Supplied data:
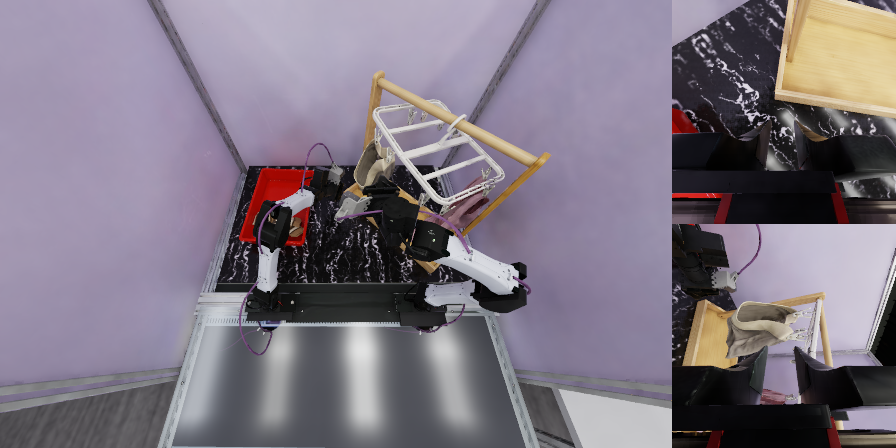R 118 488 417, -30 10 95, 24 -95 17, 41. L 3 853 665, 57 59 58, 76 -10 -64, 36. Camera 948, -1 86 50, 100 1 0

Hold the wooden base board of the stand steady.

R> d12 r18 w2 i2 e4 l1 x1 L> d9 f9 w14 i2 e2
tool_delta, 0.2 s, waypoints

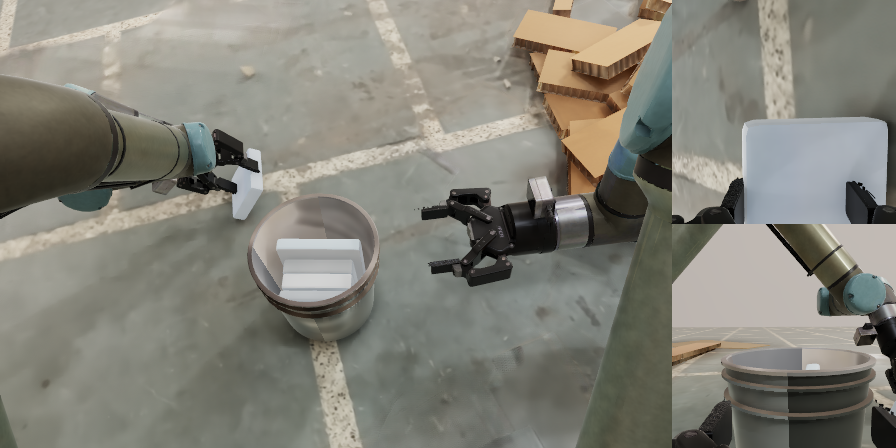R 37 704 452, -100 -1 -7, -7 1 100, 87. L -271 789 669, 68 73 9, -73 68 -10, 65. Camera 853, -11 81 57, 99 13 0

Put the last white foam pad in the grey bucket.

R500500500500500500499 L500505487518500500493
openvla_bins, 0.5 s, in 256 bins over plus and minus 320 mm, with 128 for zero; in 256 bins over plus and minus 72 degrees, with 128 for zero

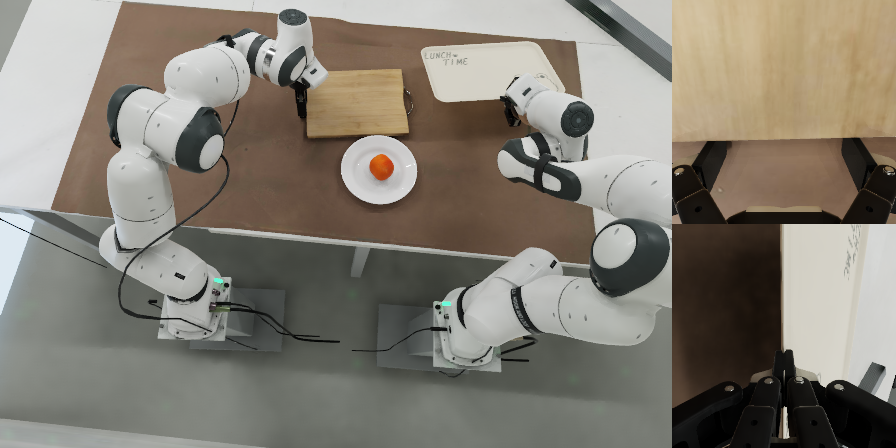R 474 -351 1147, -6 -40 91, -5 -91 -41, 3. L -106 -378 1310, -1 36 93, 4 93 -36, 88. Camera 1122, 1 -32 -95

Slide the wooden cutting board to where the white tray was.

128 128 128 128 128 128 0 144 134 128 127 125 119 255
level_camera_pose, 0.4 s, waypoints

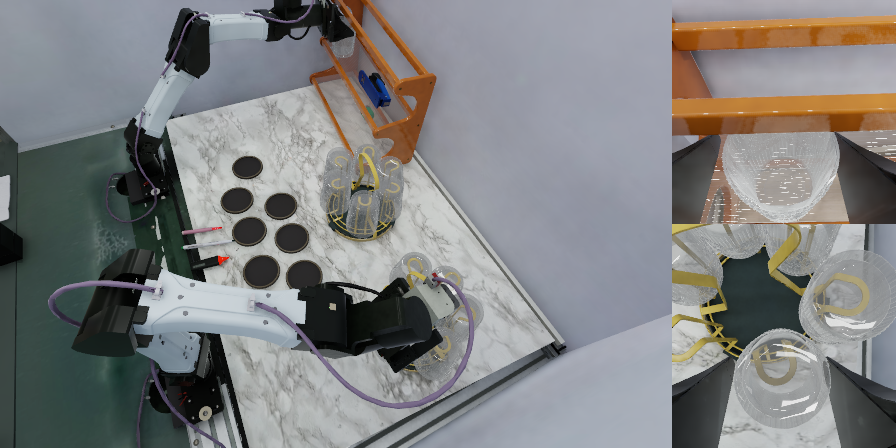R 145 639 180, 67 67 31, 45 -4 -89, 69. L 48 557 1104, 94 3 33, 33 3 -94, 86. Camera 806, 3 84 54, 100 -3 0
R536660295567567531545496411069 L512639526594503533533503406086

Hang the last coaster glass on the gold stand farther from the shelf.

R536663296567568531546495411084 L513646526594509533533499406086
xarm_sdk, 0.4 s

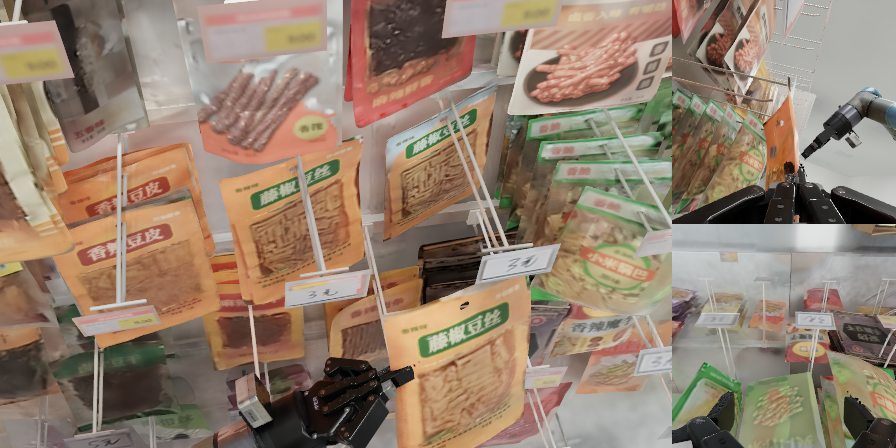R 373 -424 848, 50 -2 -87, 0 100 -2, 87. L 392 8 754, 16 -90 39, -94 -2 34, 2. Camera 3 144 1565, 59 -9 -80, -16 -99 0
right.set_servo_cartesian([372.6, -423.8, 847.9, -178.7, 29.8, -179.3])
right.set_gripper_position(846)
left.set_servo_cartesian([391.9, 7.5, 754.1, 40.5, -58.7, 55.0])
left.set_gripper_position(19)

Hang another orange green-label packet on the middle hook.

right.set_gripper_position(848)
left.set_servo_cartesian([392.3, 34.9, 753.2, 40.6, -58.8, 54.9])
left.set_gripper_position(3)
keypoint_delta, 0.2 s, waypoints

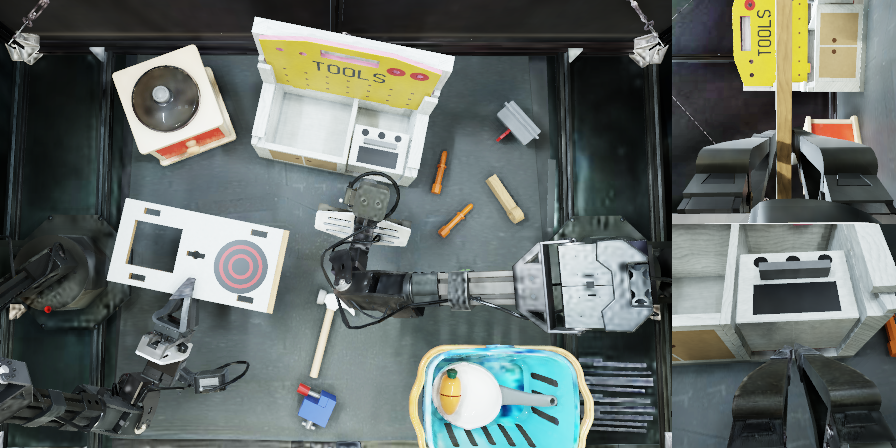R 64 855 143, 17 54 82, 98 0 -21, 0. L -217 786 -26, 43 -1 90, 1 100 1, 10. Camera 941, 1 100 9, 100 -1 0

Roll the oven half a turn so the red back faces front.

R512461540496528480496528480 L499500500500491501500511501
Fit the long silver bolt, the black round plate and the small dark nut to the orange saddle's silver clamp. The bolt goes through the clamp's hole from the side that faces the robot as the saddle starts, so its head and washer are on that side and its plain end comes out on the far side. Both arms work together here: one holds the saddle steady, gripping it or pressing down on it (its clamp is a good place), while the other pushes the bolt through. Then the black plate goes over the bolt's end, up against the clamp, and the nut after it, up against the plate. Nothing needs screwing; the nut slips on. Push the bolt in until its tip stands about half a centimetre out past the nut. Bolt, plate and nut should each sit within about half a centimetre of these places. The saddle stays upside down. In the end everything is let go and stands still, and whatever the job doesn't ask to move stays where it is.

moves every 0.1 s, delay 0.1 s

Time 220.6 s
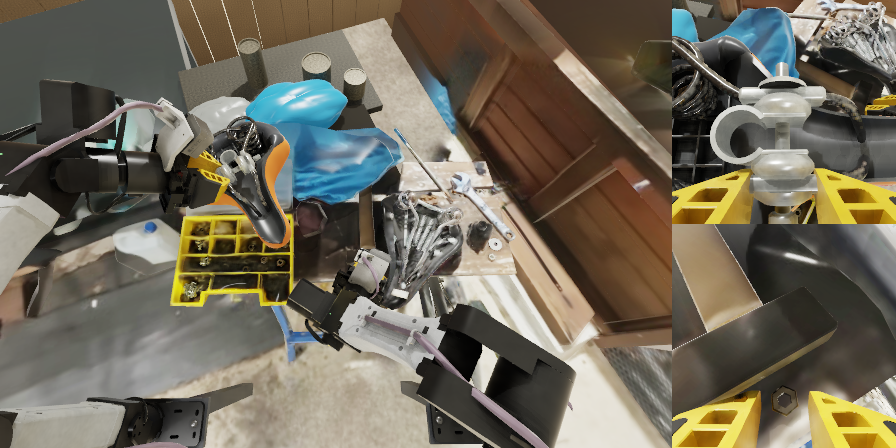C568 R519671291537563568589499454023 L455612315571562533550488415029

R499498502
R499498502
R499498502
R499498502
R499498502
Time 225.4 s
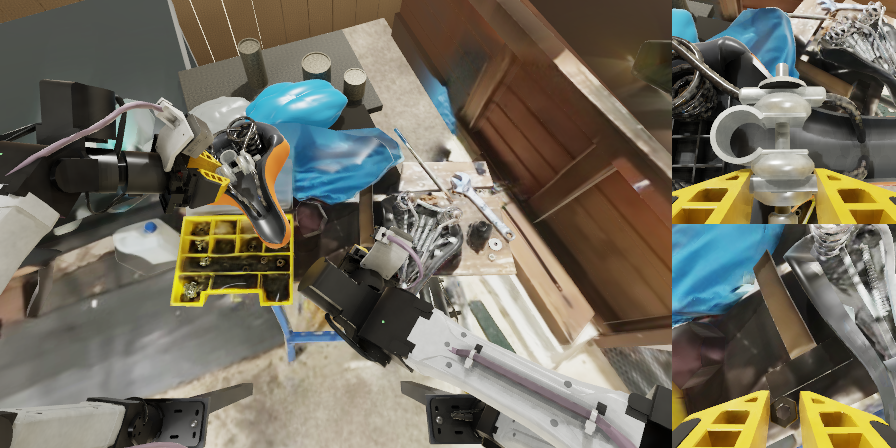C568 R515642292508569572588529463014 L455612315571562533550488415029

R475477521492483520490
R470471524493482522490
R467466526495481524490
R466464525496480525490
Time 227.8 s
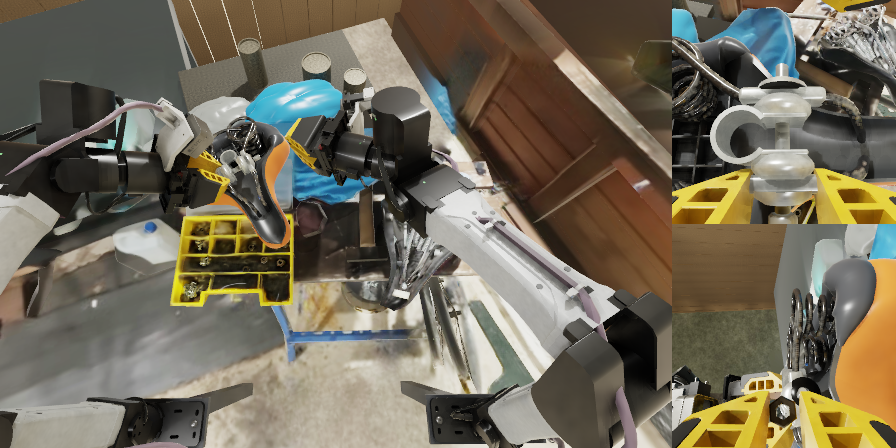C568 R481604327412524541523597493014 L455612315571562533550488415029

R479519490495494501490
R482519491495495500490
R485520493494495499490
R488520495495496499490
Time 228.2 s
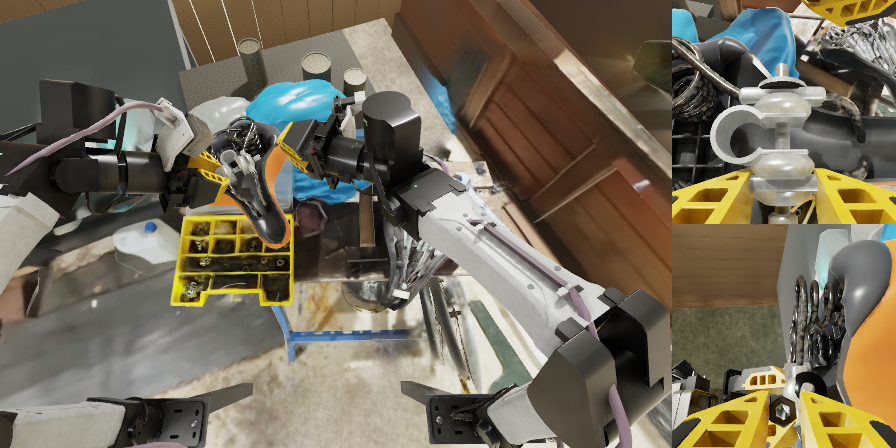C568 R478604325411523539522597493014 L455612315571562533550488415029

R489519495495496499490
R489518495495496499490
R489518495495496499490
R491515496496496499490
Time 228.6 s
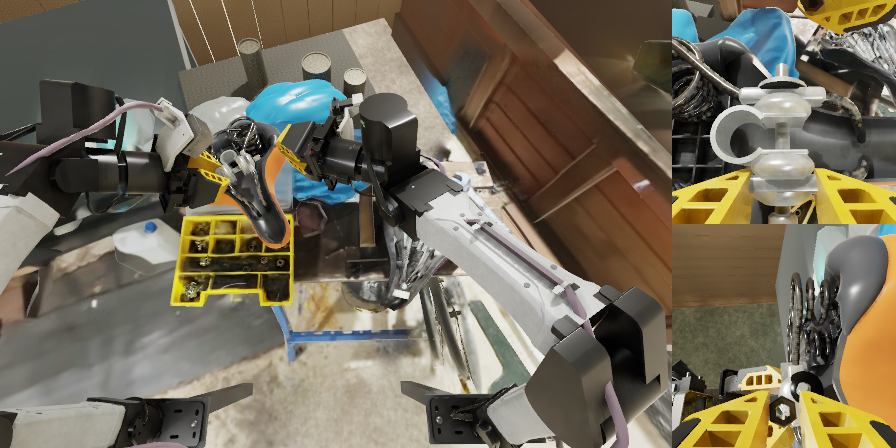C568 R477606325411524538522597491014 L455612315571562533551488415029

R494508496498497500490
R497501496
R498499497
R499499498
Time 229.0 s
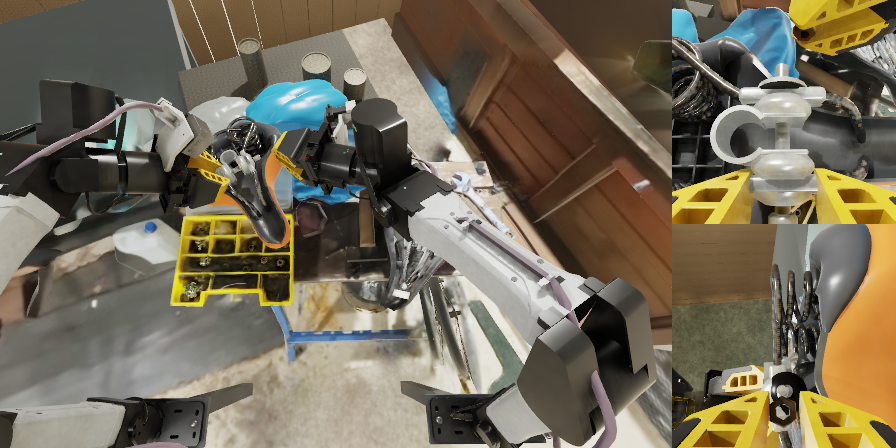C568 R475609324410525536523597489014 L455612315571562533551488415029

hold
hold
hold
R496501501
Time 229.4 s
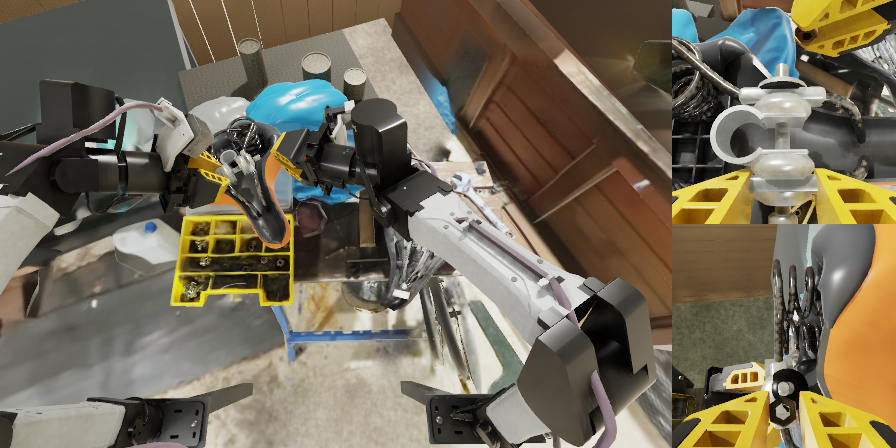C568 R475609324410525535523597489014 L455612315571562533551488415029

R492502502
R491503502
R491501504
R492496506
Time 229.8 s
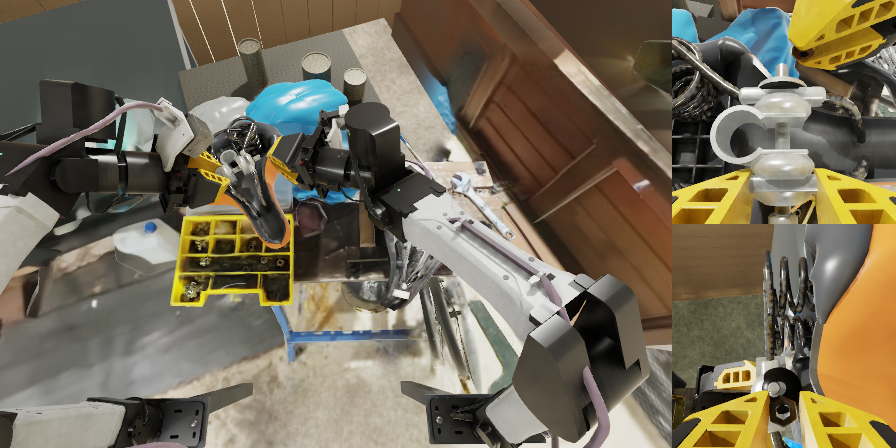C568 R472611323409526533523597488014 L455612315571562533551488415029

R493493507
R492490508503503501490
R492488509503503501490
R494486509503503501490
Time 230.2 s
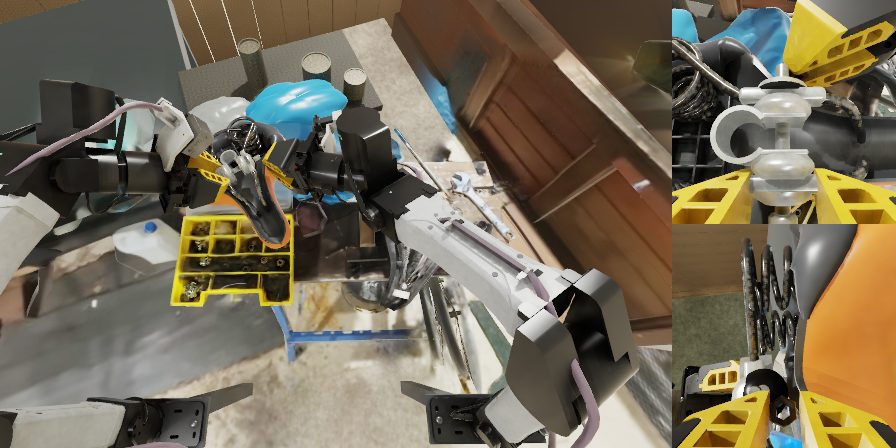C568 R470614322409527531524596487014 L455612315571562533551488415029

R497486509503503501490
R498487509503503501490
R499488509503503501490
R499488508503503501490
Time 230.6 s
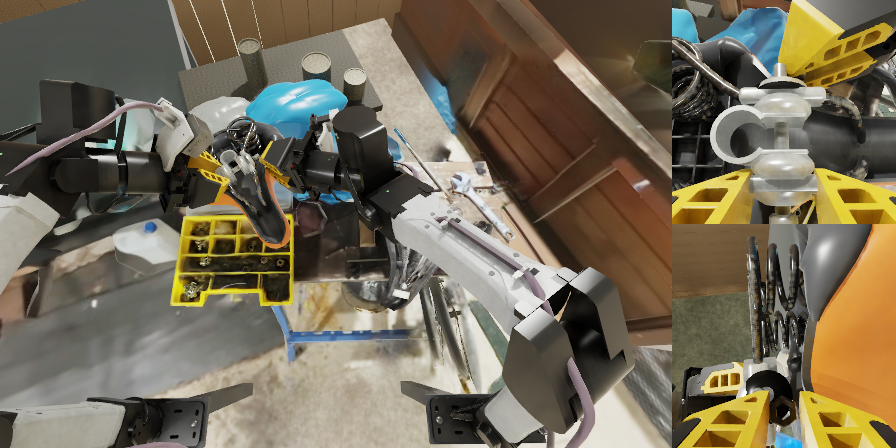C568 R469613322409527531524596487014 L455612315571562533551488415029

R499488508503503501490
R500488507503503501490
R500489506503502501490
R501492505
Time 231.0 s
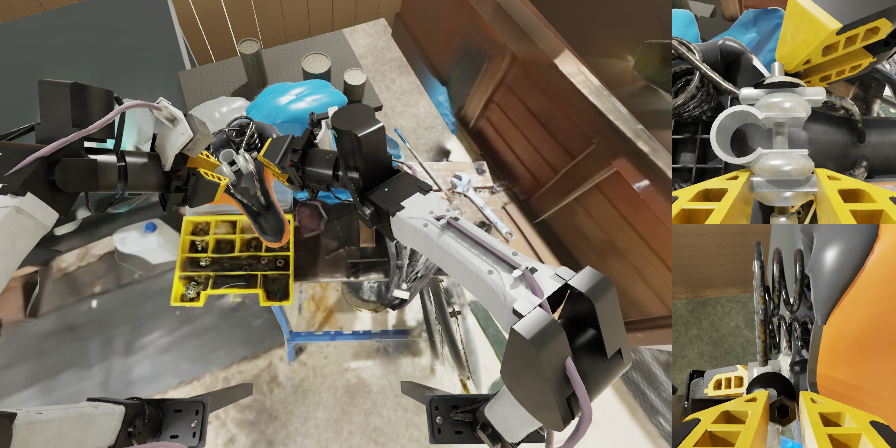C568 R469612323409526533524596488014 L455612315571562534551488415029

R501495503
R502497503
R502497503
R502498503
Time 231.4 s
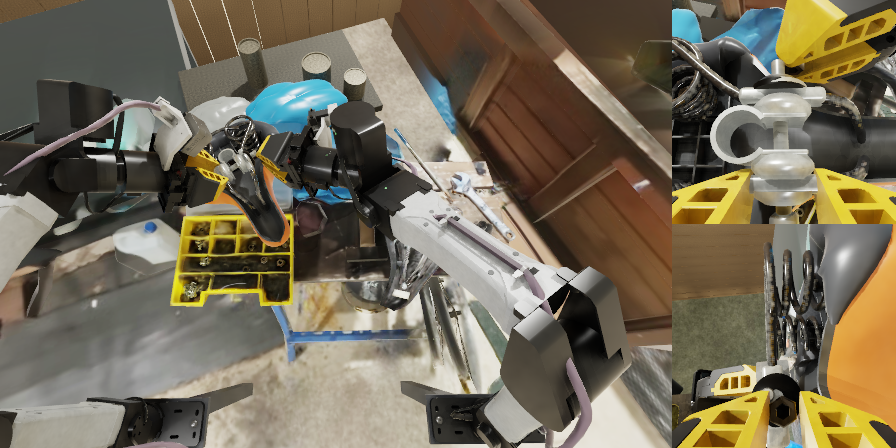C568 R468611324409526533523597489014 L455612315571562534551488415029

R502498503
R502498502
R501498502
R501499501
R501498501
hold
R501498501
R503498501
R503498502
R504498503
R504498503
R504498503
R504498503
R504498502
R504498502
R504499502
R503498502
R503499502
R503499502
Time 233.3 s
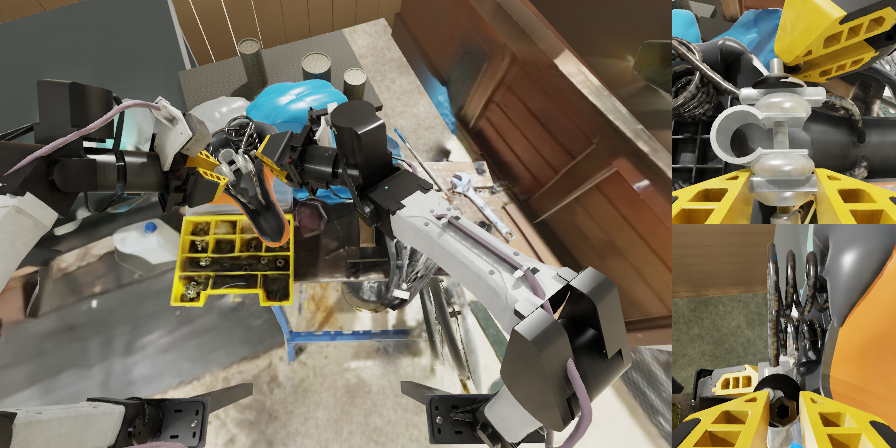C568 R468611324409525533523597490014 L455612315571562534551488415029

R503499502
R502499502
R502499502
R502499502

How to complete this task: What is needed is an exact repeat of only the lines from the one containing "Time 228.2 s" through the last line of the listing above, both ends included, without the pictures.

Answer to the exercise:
Time 228.2 s
C568 R478604325411523539522597493014 L455612315571562533550488415029

R489519495495496499490
R489518495495496499490
R489518495495496499490
R491515496496496499490
Time 228.6 s
C568 R477606325411524538522597491014 L455612315571562533551488415029

R494508496498497500490
R497501496
R498499497
R499499498
Time 229.0 s
C568 R475609324410525536523597489014 L455612315571562533551488415029

hold
hold
hold
R496501501
Time 229.4 s
C568 R475609324410525535523597489014 L455612315571562533551488415029

R492502502
R491503502
R491501504
R492496506
Time 229.8 s
C568 R472611323409526533523597488014 L455612315571562533551488415029

R493493507
R492490508503503501490
R492488509503503501490
R494486509503503501490
Time 230.2 s
C568 R470614322409527531524596487014 L455612315571562533551488415029

R497486509503503501490
R498487509503503501490
R499488509503503501490
R499488508503503501490
Time 230.6 s
C568 R469613322409527531524596487014 L455612315571562533551488415029

R499488508503503501490
R500488507503503501490
R500489506503502501490
R501492505
Time 231.0 s
C568 R469612323409526533524596488014 L455612315571562534551488415029

R501495503
R502497503
R502497503
R502498503
Time 231.4 s
C568 R468611324409526533523597489014 L455612315571562534551488415029

R502498503
R502498502
R501498502
R501499501
R501498501
hold
R501498501
R503498501
R503498502
R504498503
R504498503
R504498503
R504498503
R504498502
R504498502
R504499502
R503498502
R503499502
R503499502
Time 233.3 s
C568 R468611324409525533523597490014 L455612315571562534551488415029

R503499502
R502499502
R502499502
R502499502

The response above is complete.